Le 2 mars, on a annoncé aux employés et aux familles des résidents que le Pavillon Sainte-Marie serait fermé à la mi-avril. Photos par Louis-Xavier Michaud

Nous publions ici le texte de David Brisebois, qui offre son point de vue personnel sur la fermeture du Pavillon Sainte-Marie et du déménagement des 63 personnes qui y vivent, un endroit qu’il connaît parce qu’une personne de son entourage y travaille.

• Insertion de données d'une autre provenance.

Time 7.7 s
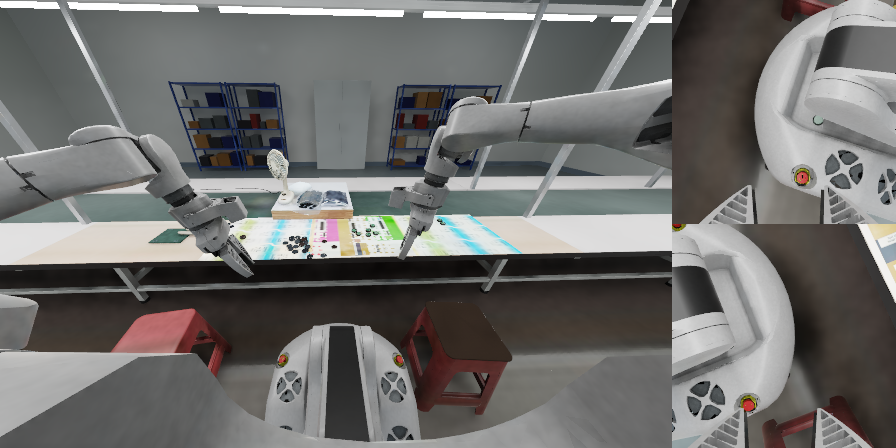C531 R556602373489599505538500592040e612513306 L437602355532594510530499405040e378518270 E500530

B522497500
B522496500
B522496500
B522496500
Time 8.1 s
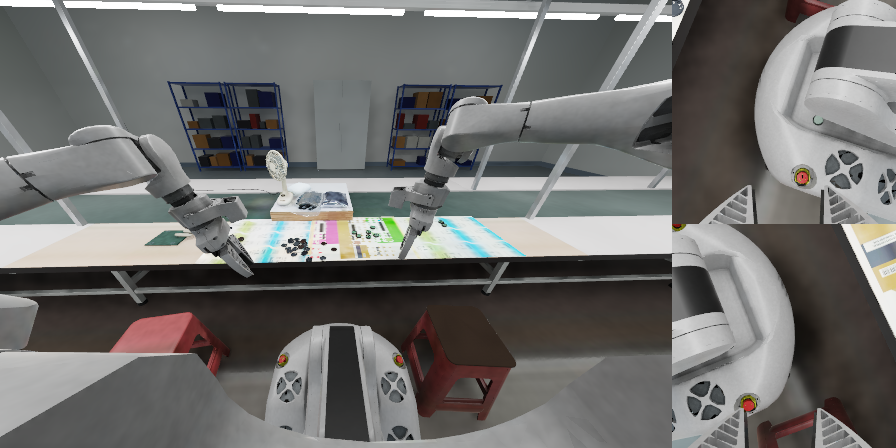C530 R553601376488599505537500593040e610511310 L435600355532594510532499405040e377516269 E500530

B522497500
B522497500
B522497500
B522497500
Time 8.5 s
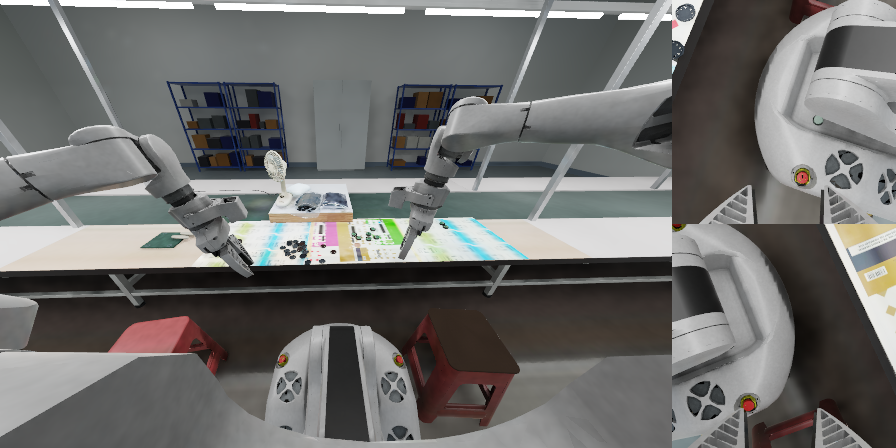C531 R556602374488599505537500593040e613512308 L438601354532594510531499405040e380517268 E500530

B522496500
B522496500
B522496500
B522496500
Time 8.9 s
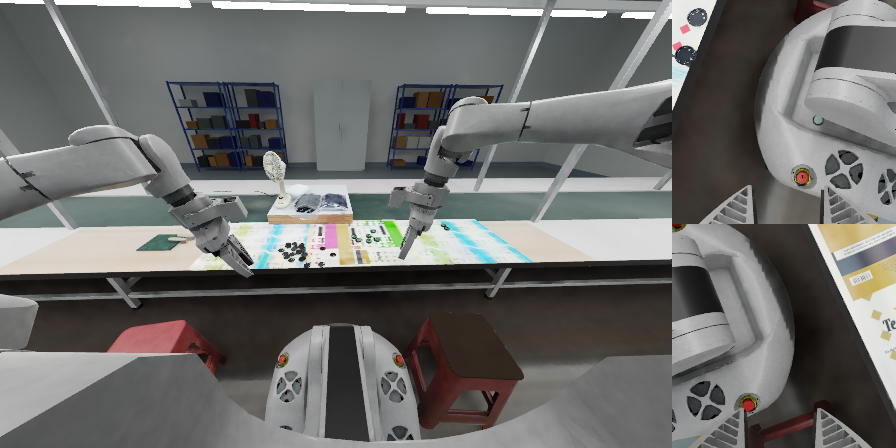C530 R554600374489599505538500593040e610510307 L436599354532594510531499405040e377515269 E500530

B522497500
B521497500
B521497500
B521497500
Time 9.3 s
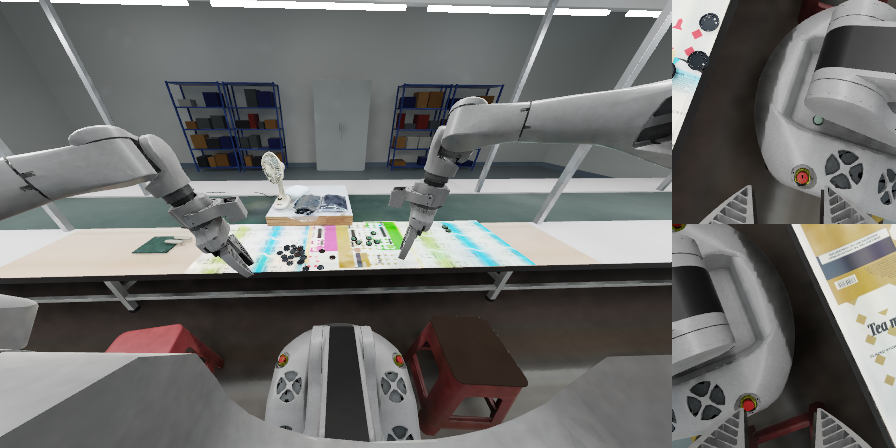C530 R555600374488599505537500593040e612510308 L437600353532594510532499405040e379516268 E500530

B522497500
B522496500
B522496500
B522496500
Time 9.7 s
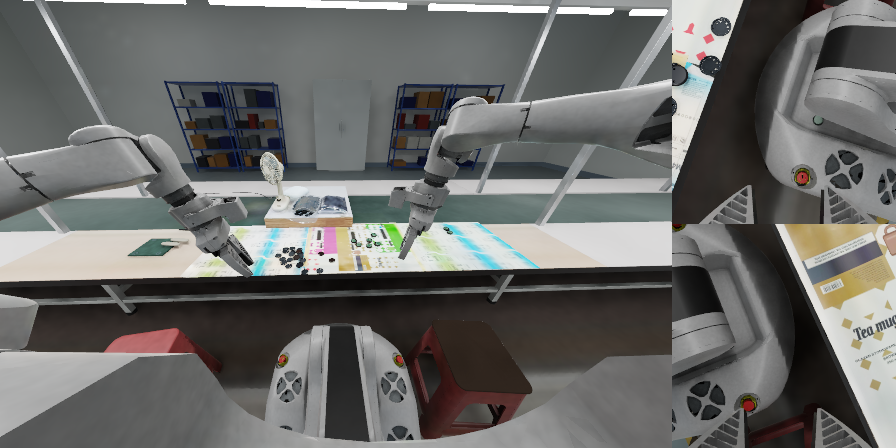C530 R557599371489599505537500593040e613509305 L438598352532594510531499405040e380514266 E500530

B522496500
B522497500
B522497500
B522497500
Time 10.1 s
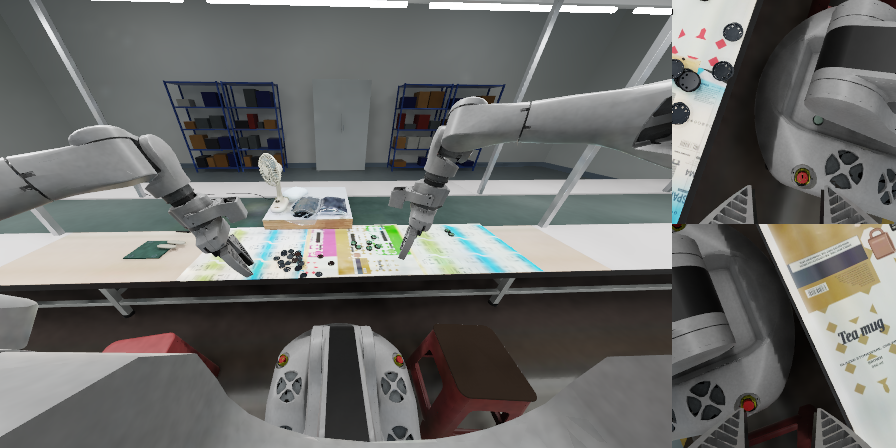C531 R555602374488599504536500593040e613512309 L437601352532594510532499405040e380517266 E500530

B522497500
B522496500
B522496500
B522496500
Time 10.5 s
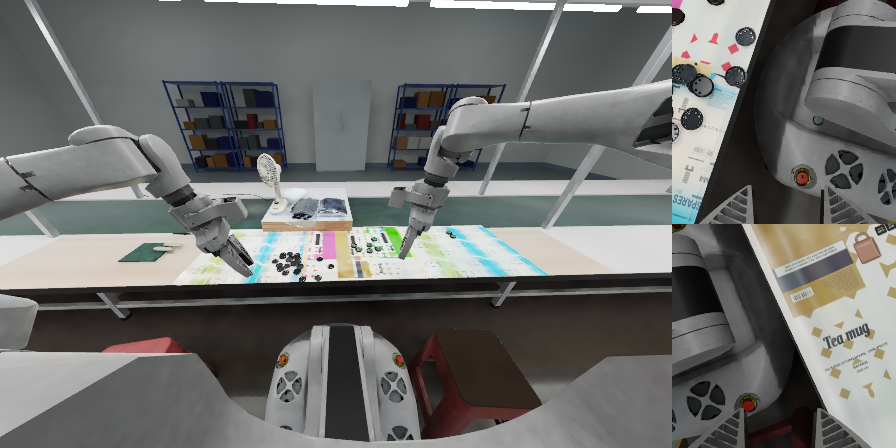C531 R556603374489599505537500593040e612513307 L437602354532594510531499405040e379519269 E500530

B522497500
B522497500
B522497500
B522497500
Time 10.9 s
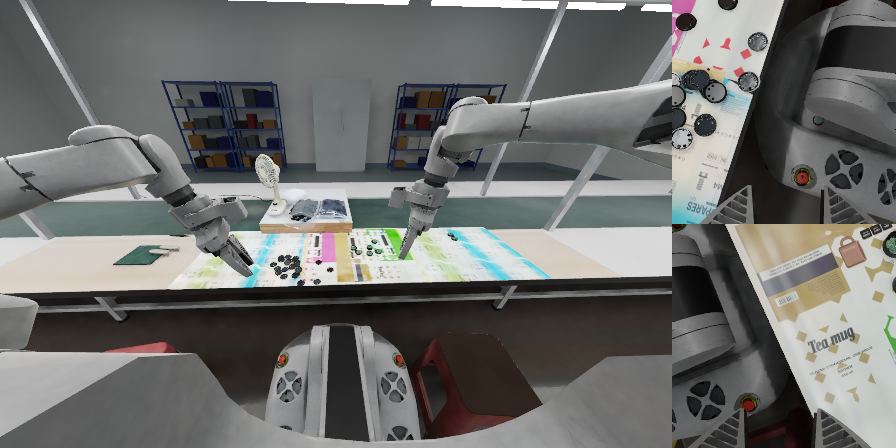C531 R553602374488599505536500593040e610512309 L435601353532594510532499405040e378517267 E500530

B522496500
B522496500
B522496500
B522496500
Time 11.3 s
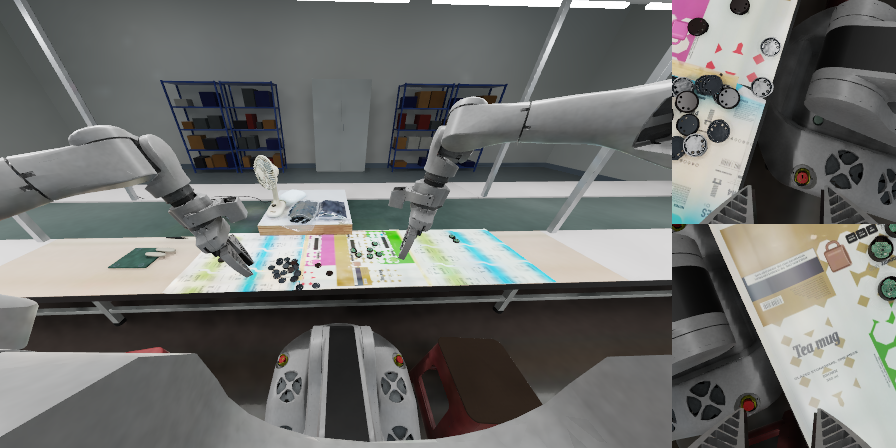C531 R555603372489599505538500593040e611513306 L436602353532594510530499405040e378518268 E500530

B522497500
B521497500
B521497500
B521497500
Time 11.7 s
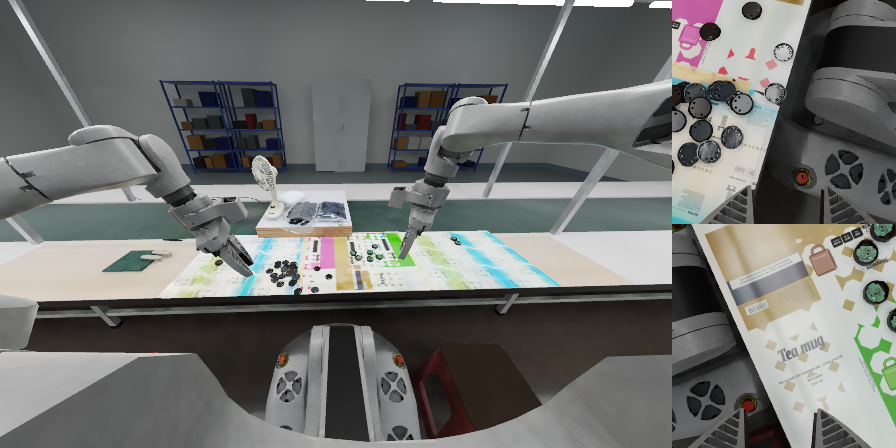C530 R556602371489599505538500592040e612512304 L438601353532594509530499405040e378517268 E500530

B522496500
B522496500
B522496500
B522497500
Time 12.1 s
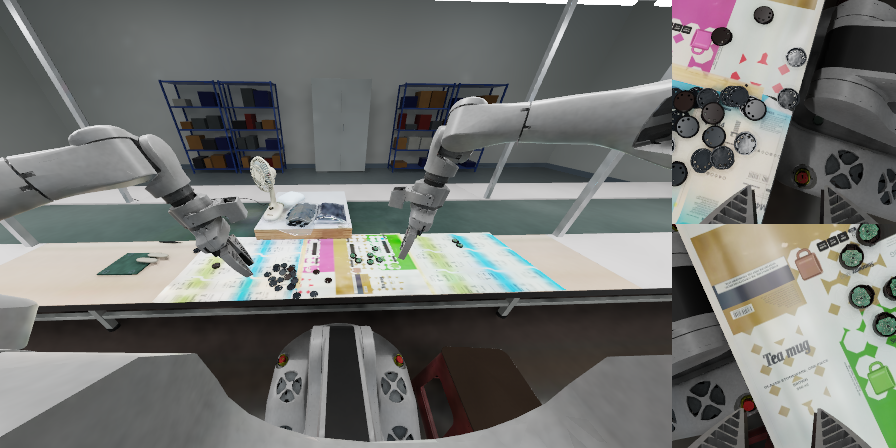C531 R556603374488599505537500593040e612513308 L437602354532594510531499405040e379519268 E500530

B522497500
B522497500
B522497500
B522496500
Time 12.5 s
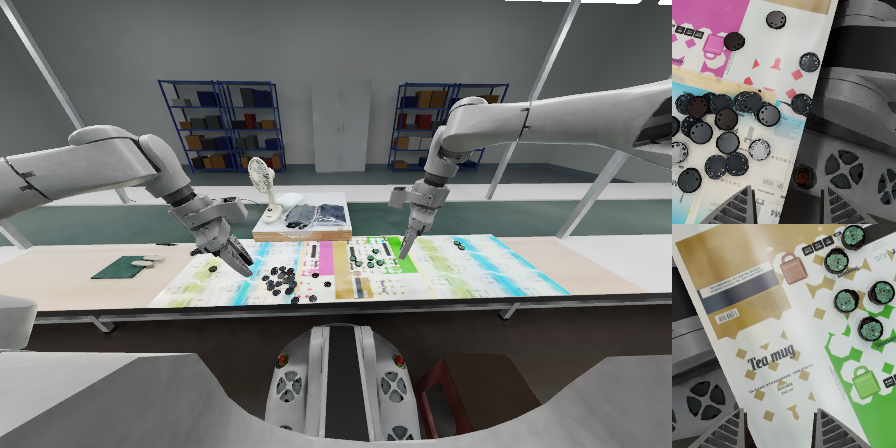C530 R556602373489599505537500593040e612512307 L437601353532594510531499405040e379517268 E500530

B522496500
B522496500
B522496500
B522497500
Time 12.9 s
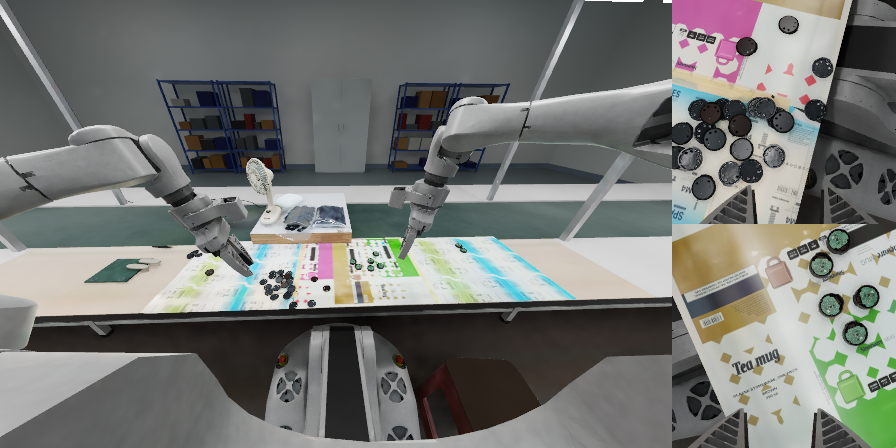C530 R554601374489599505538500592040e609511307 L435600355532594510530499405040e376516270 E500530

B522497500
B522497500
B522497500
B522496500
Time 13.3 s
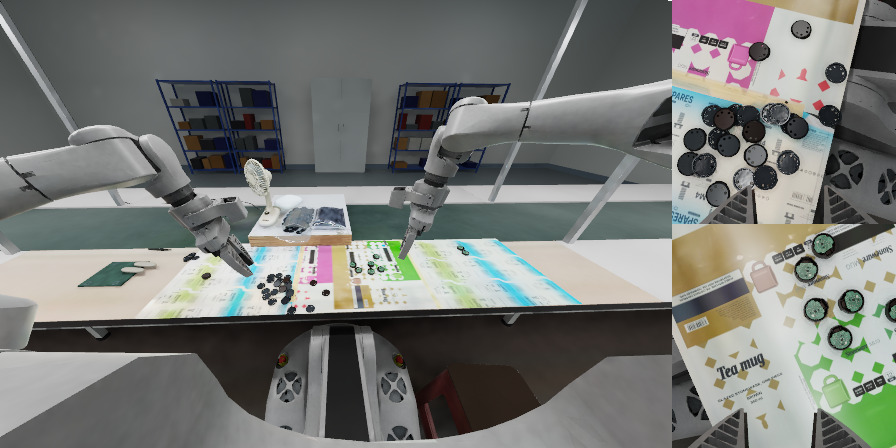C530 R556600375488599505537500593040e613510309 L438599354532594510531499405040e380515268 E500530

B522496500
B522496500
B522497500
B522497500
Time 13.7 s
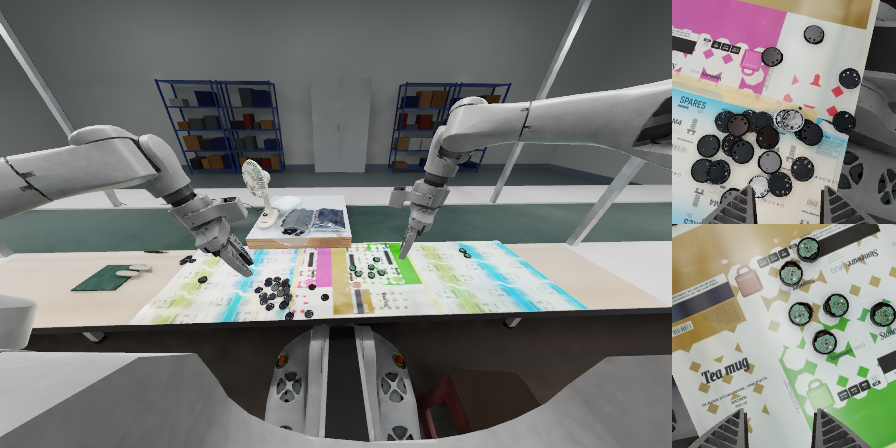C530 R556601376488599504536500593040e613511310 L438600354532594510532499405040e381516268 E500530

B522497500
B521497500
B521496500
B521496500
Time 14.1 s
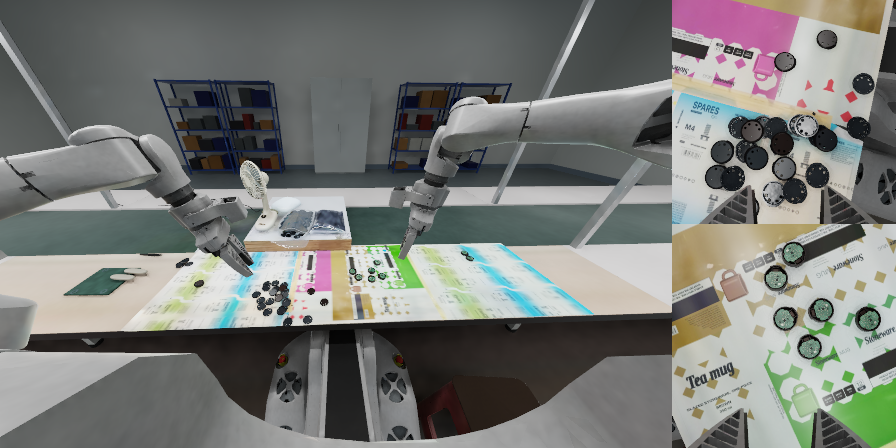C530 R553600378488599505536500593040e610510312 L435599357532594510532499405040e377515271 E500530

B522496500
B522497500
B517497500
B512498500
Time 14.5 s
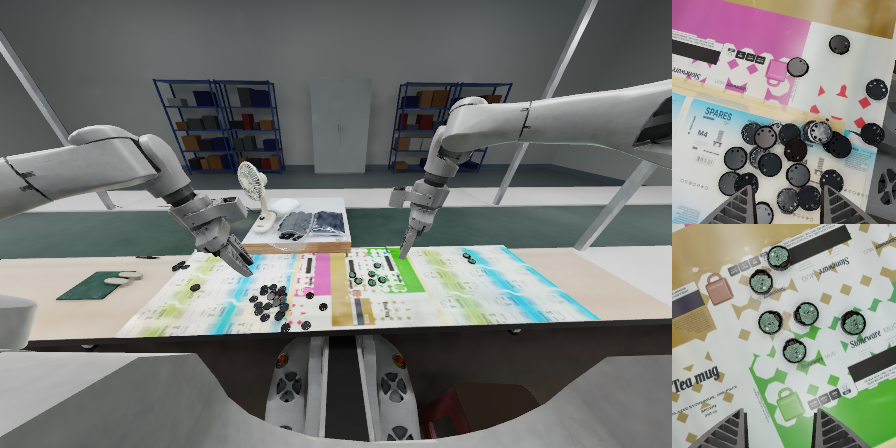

Un rassemblement est prévu le vendredi 11 mars au Pavillon, de 16h à 18h, et une pétition demandant au gouvernement du Québec de maintenir les services a déjà recueilli près de 1900 signatures.

Le mercredi 2 mars dernier, les employés et familles d’une soixantaine de résidents du Pavillon Sainte-Marie de Saint-Jérôme, un centre d’hébergement pour personnes en déficience physique, intellectuelle et troubles graves du comportement, apprenaient la fermeture de ce centre à très court terme, soit à la mi-avril.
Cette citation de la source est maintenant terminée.